V-Zero: Answer-Label-Free On-Policy Distillation with Contrastive Evidence Gating for Fine-Grained Visual Reasoning
V-Zero improves fine-grained visual reasoning without annotated answer labels. The student model samples on-policy reasoning trajectories from the full image, while a teacher model replays the same trajectories with paired positive and negative visual evidence views. By contrasting teacher support under the task-relevant crop and an irrelevant crop, V-Zero estimates how well each trajectory is grounded in visual evidence and uses this signal to gate dense token-level distillation. The resulting training objective keeps standard full-image inference unchanged while providing answer-label-free supervision for localized visual reasoning.
The V-Zero training implementation is included under verl/, with the public launcher in scripts/run_vzero_qwen35_vl_fsdp.sh.
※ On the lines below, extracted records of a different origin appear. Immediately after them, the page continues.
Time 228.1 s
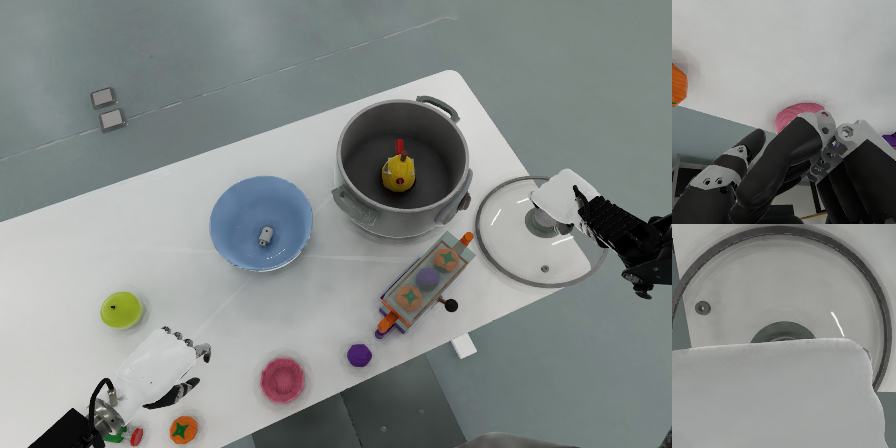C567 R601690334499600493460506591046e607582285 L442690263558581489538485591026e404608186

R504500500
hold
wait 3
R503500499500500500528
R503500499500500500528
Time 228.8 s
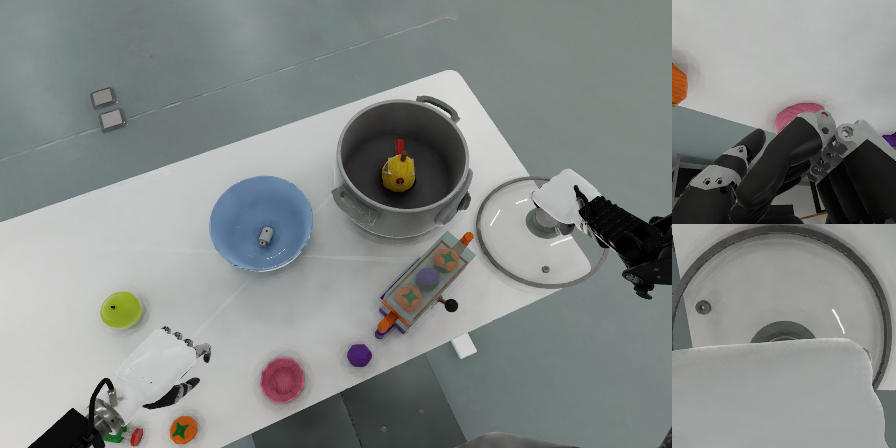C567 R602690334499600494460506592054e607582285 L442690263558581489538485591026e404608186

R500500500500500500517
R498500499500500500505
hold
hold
It configures the on-policy distillation recipe with teacher replay, positive/negative evidence crops, and evidence-gated token distillation.
Install the training package from the repository root:
uv pip install -e .See scripts/README.md for data schema, environment variables, and launch examples.
- Release training code
- Release data preparation scripts
- Release evaluation scripts
- Release model checkpoints
- Add detailed reproduction instructions
This project is released under the Apache License 2.0.